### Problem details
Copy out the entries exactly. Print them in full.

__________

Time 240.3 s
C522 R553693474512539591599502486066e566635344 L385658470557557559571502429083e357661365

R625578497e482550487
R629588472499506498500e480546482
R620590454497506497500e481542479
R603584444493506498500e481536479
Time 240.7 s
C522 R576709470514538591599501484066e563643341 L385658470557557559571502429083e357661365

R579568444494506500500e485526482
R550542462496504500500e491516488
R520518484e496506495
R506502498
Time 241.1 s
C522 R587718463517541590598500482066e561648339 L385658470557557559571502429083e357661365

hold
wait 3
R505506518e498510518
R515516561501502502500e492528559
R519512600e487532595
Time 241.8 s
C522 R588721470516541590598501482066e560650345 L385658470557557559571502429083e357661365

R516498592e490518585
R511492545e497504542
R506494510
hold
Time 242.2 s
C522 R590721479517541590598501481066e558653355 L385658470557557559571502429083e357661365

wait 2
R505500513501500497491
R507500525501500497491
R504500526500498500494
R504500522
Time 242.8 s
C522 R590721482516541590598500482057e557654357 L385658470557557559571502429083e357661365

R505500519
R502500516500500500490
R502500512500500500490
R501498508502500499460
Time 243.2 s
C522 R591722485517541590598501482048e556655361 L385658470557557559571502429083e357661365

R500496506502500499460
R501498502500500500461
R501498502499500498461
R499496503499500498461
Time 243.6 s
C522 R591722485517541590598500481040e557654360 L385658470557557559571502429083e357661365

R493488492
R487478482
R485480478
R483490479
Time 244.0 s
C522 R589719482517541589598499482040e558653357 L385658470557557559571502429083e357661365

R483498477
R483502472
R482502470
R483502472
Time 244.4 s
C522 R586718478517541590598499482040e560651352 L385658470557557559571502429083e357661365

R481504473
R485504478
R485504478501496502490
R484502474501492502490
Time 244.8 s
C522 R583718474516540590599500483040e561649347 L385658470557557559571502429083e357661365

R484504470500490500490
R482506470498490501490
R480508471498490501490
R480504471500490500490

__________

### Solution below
Time 240.3 s
C522 R553693474512539591599502486066e566635344 L385658470557557559571502429083e357661365

R625578497e482550487
R629588472499506498500e480546482
R620590454497506497500e481542479
R603584444493506498500e481536479
Time 240.7 s
C522 R576709470514538591599501484066e563643341 L385658470557557559571502429083e357661365

R579568444494506500500e485526482
R550542462496504500500e491516488
R520518484e496506495
R506502498
Time 241.1 s
C522 R587718463517541590598500482066e561648339 L385658470557557559571502429083e357661365

hold
wait 3
R505506518e498510518
R515516561501502502500e492528559
R519512600e487532595
Time 241.8 s
C522 R588721470516541590598501482066e560650345 L385658470557557559571502429083e357661365

R516498592e490518585
R511492545e497504542
R506494510
hold
Time 242.2 s
C522 R590721479517541590598501481066e558653355 L385658470557557559571502429083e357661365

wait 2
R505500513501500497491
R507500525501500497491
R504500526500498500494
R504500522
Time 242.8 s
C522 R590721482516541590598500482057e557654357 L385658470557557559571502429083e357661365

R505500519
R502500516500500500490
R502500512500500500490
R501498508502500499460
Time 243.2 s
C522 R591722485517541590598501482048e556655361 L385658470557557559571502429083e357661365

R500496506502500499460
R501498502500500500461
R501498502499500498461
R499496503499500498461
Time 243.6 s
C522 R591722485517541590598500481040e557654360 L385658470557557559571502429083e357661365

R493488492
R487478482
R485480478
R483490479
Time 244.0 s
C522 R589719482517541589598499482040e558653357 L385658470557557559571502429083e357661365

R483498477
R483502472
R482502470
R483502472
Time 244.4 s
C522 R586718478517541590598499482040e560651352 L385658470557557559571502429083e357661365

R481504473
R485504478
R485504478501496502490
R484502474501492502490
Time 244.8 s
C522 R583718474516540590599500483040e561649347 L385658470557557559571502429083e357661365

R484504470500490500490
R482506470498490501490
R480508471498490501490
R480504471500490500490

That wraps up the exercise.